Abhinavagupta disait également que pour atteindre le suprême Sujet conscient, il fallait examiner à fond les expériences particulièrement vives et intenses comme la jouissance et la douleur, les impressions objectives de couleur, etc.

Les désirs étant assouvis, le repos en soi-même s'accompagne de bonheur et de joie mystique : « Si un yogi se fond dans le bonheur incomparable éprouvé à jouir de chants et autres plaisirs sensibles, parce qu'il n'est plus que ce bonheur, une fois sa pensée stabilisée, il s'identifiera complètement à lui. » (Vijnanabhairava, 73). La satisfaction permet en effet de s'intérioriser et d'accéder à la plus haute des béatitudes, celle du Soi. Un verset de maîtres inconnus déclare de même : « Qui sait jouer vraiment d'un instrument de musique, vina ou autre, qui est versé dans les traités musicaux et qui sait battre la mesure, entre sans effort dans le chemin de la délivrance ».

Jouer ou écouter un air de musique avec une extrême précision, en se concentrant à chaque instant sur chaque son au moment où il surgit, affine la sensibilité et vous fixe dans le présent, l'actuel ; alors, bien affermi dans le Soi, vous devenez apte à saisir au vol ses moindres intimations qui passent comme l'éclair. A l'aide d'une telle prise de conscience, la grande lumière (mahaprakasa ) s'accroît, elle gagne en clarté et en intensité. Bhattanarayana, dès le premier sloka de son Stavacintamani le proclame : Pasyanti, par sa douce voix, fait resplendir la majesté de Mahesvara ou Prakasa, Lumière consciente qui est aussi le Verbe, paravak.

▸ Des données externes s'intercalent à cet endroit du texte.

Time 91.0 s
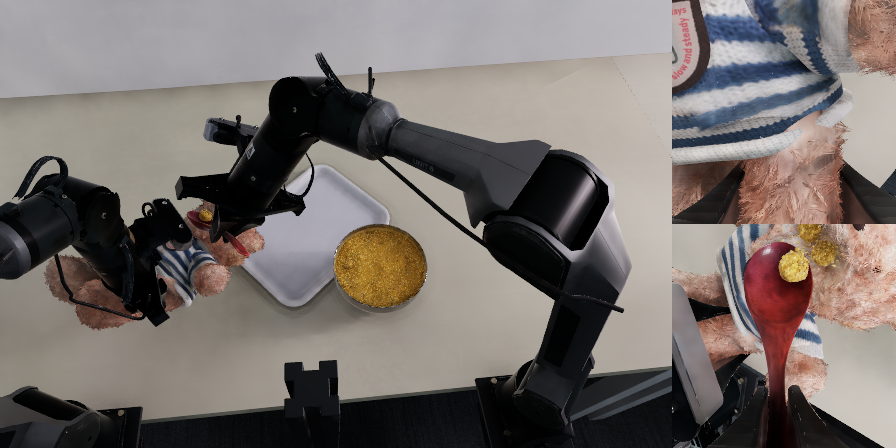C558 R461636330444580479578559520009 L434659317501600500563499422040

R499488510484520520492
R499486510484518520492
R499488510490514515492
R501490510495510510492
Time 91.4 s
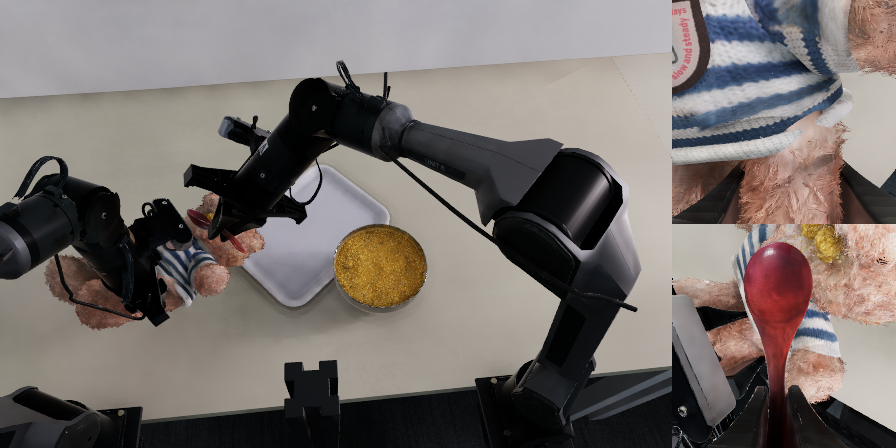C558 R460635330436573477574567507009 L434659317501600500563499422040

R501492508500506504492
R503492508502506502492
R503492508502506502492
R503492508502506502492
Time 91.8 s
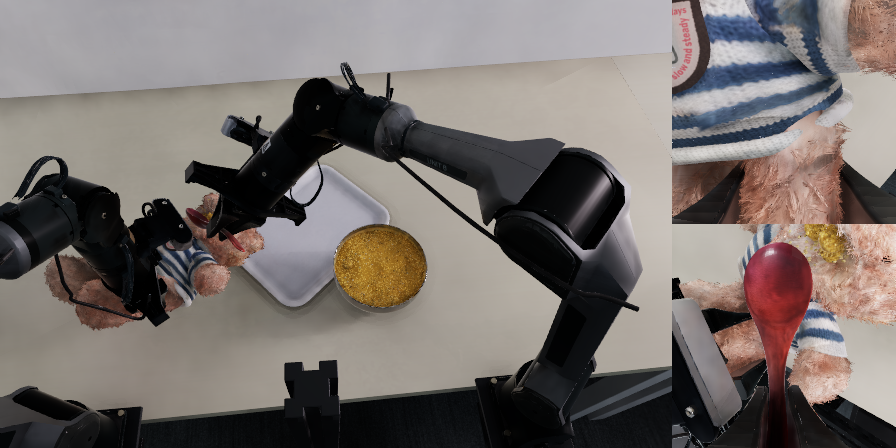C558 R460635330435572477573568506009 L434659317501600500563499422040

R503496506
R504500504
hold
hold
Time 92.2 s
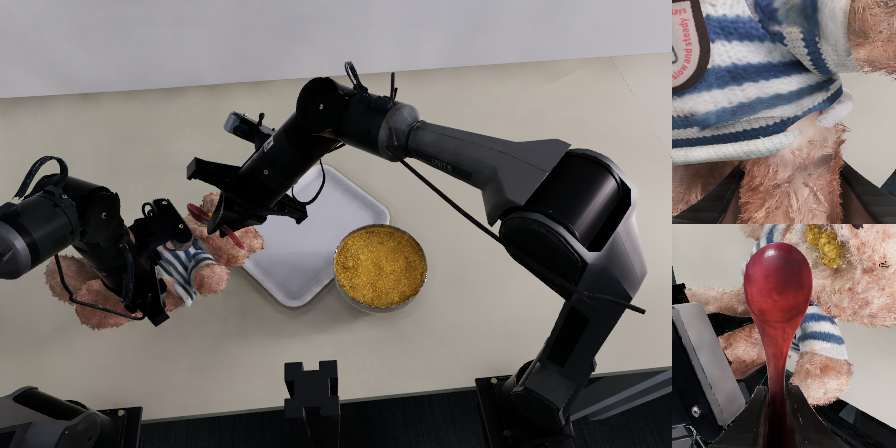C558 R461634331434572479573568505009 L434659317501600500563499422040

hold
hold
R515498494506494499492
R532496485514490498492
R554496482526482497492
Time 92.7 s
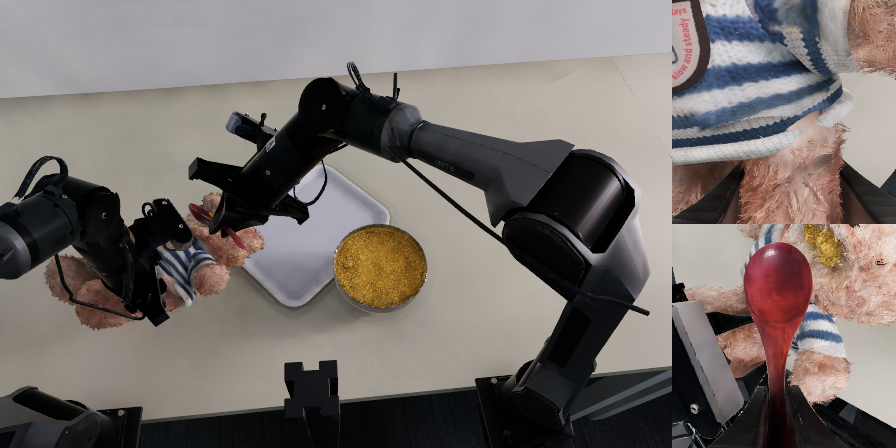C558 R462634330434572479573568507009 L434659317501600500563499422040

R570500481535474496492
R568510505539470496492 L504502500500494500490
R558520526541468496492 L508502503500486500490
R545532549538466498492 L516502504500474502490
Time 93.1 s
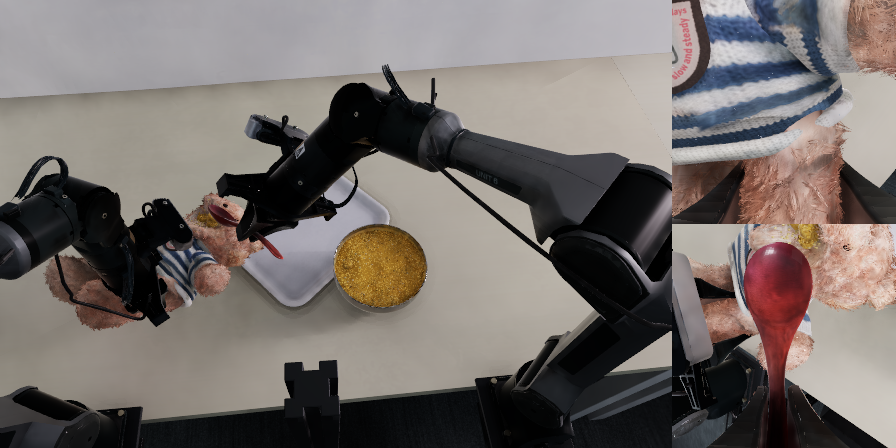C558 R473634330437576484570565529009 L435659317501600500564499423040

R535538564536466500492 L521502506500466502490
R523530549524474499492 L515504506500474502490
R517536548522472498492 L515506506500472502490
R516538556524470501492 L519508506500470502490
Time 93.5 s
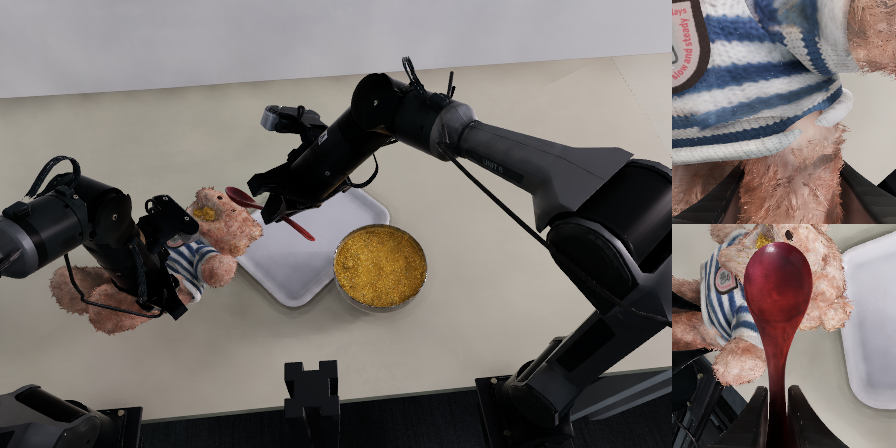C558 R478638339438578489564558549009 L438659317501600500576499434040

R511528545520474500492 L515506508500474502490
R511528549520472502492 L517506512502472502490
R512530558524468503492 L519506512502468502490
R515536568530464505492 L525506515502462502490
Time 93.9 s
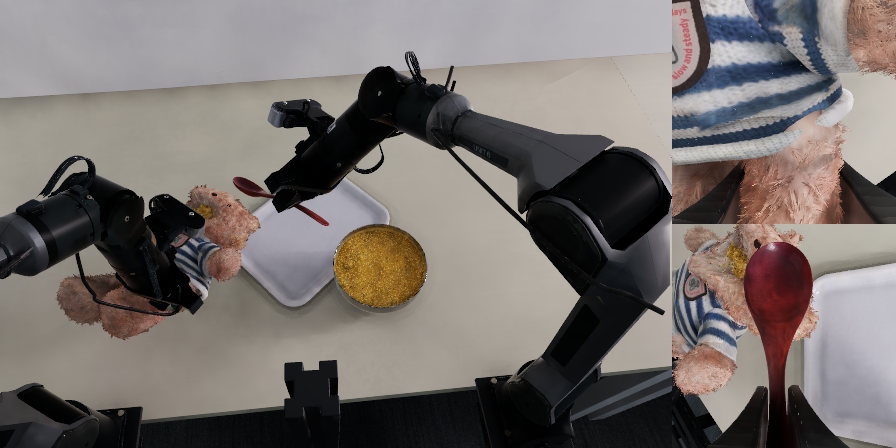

Ainsi Mahaprakasa prospère en devenant le maître des énergies divines et l'égal de Siva : « Détruis ce qui se manifeste comme non-plénitude en t'absorbant fermement dans ce qui se manifeste comme plénitude puis à ta guise, émets, stabilise, résorbe les mondes, dissimule et illumine leur nature). » (Stance anonyme).